Do alto de seus 55 anos, o político de 1,75 metro de altura e voz mansa sabe bem o tamanho da encrenca que o aguarda. Apesar de ter nascido no Rio de Janeiro e ter pais sergipanos, ele chegou a Brasília com menos de 12 meses de vida. Dono de quase nenhuma experiência em gestão pública, construiu a sua carreira aqui por força das circunstâncias. Foi assim que conseguiu o seu primeiro emprego na capital, aos 20 anos. O pai, Armando Sobral Rollemberg, na época ministro do Tribunal Federal de Recursos, pediu ao amigo e ex-senador Augusto Franco, um poderoso usineiro sergipano, que alocasse o filho no Senado. Armando tinha um forte motivo para recorrer ao conterrâneo. O jovem estudante já namorava Márcia Helena e ela estava grávida aos 18 anos. Quando contou ao pai que sua garota esperava um bebê, ele levou uma bronca tão enérgica que os berros do patriarca eram ouvidos nos pilotis do prédio. “Como você vai sustentar um filho sem trabalhar?”, indagou Armando. Márcia Helena, lá embaixo, escutou tudo. O dramático momento só ganhou ares mais tranquilos garantiu a Rollemberg o posto vitalício que lhe rende — quando está no batente — um salário de 30 000 reais. Cinco anos depois, viria o estreitamento com a política na sua filiação ao PSB. Em 1990, ele disputou e perdeu sua primeira eleição para deputado distrital. Não esmoreceu. No pleito seguinte, enfrentou as urnas e fracassou de novo, mas acabou como primeiro suplente do deputado Wasny de Roure (PT). Como a sorte e Rollemberg andam de mãos dadas, o petista foi convidado para ser secretário da Fazenda do governo de Cristovam Buarque e abriu caminho para o socialista se sentar numa cadeira de deputado distrital. Esse primeiro caminho, trilhado por coincidências, faz com que os amigos mais próximos digam que ele nasceu de quina para a lua.

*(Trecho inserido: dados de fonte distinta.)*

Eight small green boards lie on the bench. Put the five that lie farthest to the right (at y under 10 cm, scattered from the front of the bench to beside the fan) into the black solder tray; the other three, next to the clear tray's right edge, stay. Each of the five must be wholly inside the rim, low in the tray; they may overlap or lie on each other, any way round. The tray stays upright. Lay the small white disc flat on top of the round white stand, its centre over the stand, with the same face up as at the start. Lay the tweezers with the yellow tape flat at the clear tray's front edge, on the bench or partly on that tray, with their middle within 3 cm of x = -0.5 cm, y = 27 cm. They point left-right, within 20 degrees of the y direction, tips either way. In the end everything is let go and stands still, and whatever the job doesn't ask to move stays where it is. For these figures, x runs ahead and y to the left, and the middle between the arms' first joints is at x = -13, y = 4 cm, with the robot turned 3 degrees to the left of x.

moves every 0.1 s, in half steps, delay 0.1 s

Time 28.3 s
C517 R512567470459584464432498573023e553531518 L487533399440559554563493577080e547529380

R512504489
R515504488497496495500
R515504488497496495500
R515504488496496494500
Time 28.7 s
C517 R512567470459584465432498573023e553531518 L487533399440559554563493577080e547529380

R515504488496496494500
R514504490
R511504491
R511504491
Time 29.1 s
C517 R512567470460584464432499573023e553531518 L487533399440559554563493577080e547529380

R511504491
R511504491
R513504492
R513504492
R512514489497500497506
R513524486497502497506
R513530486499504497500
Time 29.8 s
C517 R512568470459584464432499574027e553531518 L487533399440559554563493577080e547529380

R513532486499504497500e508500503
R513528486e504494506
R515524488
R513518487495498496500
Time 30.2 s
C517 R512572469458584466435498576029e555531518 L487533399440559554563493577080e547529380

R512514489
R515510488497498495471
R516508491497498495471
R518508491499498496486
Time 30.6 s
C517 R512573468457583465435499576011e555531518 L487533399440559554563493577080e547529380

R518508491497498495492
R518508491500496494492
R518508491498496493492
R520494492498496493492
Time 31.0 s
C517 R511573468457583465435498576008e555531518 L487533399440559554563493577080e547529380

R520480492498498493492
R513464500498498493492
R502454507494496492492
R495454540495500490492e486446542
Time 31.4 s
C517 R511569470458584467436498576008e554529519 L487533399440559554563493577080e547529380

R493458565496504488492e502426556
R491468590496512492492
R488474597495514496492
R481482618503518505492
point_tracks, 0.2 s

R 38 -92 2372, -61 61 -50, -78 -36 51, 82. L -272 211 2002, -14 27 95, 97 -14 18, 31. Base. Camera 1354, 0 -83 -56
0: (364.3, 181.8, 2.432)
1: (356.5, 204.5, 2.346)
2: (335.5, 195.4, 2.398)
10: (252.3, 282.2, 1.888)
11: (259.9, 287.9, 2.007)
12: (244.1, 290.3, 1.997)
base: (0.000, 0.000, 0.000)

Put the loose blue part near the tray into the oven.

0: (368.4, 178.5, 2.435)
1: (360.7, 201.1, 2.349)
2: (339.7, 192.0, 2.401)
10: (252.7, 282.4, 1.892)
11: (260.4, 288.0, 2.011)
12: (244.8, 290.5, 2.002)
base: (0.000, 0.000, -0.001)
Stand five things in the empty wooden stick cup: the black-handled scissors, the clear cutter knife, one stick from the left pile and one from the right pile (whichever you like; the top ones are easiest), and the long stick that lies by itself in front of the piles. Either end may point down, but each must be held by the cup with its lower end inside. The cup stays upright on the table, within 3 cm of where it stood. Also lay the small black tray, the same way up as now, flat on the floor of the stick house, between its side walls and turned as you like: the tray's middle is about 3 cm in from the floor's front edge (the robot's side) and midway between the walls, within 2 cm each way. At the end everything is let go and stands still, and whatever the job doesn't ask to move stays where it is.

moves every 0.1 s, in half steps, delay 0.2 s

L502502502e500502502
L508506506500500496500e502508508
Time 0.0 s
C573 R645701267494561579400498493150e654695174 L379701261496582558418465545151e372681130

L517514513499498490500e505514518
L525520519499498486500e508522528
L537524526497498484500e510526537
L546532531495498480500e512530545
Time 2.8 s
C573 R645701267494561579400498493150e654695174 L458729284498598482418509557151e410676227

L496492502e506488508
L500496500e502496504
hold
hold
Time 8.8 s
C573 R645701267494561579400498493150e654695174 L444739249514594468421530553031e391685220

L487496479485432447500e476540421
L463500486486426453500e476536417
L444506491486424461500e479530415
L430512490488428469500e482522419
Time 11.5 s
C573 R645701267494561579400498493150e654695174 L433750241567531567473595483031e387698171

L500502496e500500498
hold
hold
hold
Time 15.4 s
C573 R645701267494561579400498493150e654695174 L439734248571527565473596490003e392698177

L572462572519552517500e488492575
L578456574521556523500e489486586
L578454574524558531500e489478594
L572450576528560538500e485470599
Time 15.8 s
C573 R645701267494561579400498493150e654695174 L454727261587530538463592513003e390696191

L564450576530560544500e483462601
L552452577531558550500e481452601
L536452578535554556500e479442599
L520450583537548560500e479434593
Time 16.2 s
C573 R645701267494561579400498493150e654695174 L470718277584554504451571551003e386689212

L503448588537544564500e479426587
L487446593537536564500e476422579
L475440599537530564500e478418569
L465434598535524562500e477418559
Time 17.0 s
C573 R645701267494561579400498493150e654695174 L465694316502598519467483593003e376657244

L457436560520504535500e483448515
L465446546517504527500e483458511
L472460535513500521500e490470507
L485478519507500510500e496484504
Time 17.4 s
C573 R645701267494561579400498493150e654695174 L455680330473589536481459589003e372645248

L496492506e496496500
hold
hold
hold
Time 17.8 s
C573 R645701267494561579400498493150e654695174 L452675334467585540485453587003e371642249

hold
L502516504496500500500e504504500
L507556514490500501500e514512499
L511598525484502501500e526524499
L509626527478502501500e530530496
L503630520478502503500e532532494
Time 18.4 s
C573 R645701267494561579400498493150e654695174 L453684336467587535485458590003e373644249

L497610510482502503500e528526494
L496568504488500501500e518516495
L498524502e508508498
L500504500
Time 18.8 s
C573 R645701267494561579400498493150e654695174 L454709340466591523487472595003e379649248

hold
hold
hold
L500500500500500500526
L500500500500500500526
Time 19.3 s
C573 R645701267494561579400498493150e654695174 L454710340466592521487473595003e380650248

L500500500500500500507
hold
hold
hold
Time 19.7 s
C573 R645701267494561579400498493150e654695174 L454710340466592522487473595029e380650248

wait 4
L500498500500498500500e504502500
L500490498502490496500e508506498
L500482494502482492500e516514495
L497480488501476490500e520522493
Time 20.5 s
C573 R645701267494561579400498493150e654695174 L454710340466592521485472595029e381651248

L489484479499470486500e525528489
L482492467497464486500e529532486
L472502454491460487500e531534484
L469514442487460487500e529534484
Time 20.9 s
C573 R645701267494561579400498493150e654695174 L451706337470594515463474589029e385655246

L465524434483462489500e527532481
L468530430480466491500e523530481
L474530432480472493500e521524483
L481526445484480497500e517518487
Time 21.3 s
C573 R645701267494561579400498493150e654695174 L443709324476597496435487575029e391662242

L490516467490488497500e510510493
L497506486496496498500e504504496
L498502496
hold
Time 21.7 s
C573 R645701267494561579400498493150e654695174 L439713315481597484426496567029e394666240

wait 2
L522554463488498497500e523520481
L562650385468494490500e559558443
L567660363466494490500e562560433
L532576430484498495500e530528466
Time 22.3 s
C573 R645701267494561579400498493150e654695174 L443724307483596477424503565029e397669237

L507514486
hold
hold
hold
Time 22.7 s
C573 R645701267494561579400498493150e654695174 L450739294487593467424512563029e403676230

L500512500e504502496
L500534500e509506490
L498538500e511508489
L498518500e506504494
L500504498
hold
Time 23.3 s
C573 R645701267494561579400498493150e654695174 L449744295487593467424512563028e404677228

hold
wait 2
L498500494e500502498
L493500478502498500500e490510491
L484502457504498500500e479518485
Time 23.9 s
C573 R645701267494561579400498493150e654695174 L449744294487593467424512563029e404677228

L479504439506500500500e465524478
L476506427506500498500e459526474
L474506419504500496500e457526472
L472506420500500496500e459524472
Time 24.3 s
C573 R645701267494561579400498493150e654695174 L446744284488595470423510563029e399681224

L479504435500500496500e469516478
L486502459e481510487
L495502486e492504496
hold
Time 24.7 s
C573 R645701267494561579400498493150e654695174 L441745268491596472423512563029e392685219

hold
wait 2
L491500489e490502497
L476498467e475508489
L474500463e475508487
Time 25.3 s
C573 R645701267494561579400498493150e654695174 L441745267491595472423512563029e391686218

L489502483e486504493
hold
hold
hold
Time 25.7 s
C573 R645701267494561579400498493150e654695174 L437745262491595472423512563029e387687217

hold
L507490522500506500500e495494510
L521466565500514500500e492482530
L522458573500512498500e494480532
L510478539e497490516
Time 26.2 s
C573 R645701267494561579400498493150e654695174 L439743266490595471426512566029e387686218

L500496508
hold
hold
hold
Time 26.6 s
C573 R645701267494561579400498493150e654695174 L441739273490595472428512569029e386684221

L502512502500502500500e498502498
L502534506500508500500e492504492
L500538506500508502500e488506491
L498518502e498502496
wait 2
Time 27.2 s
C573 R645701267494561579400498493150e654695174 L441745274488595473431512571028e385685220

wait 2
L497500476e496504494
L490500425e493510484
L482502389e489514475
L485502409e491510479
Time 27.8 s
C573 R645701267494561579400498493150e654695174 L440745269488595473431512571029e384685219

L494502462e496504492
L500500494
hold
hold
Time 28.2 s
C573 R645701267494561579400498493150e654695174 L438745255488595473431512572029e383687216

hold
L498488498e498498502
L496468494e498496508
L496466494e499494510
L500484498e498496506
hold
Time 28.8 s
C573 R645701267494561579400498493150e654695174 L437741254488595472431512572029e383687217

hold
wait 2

Segundo vários analistas políticos, acreditar que Rollemberg se tornou governador com um grande empurrão do destino também faz muito sentido. No início da corrida eleitoral, ele nem sequer era apontado como um dos favoritos. Estava bem atrás de José Roberto Arruda (PR) e Agnelo Queiroz (PT). Só depois que Arruda foi expurgado do certame pela Justiça, sua candidatura ganhou fôlego. No segundo turno, com o governador e a máquina estatal fora de combate, ele enfrentou um Jofran Frejat (PR) enfraquecido pelo pouco tempo de campanha e pela estreita ligação com um ficha-suja. Em todo esse processo, outro fato inesperado oxigenou muito o nome de Rollemberg: a morte do candidato à Presidência da República Eduardo Campos (PSB). A tragédia acabou turbinando a campanha do socialista e deu a ele a visibilidade de que precisava para deslanchar. Um ano atrás, quando se desenhava o projeto de fazê-lo governador, quase ninguém apostava nele como uma liderança robusta no DF. Nem mesmo o próprio, que vinha de um mandato pouco expressivo no Senado. Agora, com a ideia de renovação pairando sobre o político, existe gente dentro do PSB que sonha alto e já traça planos para uma possível candidatura à Presidência da República (veja o quadro no final da matéria).
Entre o bloco, a roça e Aracaju
A infância, na Asa Sul, e a juventude agitada fazem de Rollemberg um legítimo representante da geração Brasília
Teresa Rollemberg: grávida, ela posa com onze dos quinze filhos que teve. No detalhe, Rodrigo com cara séria (Fotos: Arquivo pessoal)
Fazenda dos Rollemberg, em 1977: montado num cavalo, uma das suas grandes paixões
Jovem empreendedor: Rollemberg (sem camisa) carrega com o amigo Valdeone uma panela de queijo para vender no Senado
Festa em Aracaju: dançando com a irmã Rosa Clara em 1977
Depois de bronca do pai: aos 21 anos, apreensivo, ele se casou com Márcia Helena, que estava grávida
Veraneio em Aracaju: com a primogênita, Gabriela, na orla da Praia de Atalaia, em 1981
...E a prole aumenta: no colo dos pais, Gabriela e o menino Ícaro, batizado no dia da foto
Cercado pela família: Loyane (nora), Ícaro (filho), Pedro Ivo (o filho mais novo), Márcia Helena (esposa), Gabriela (a filha mais velha) e Rodrigo (genro)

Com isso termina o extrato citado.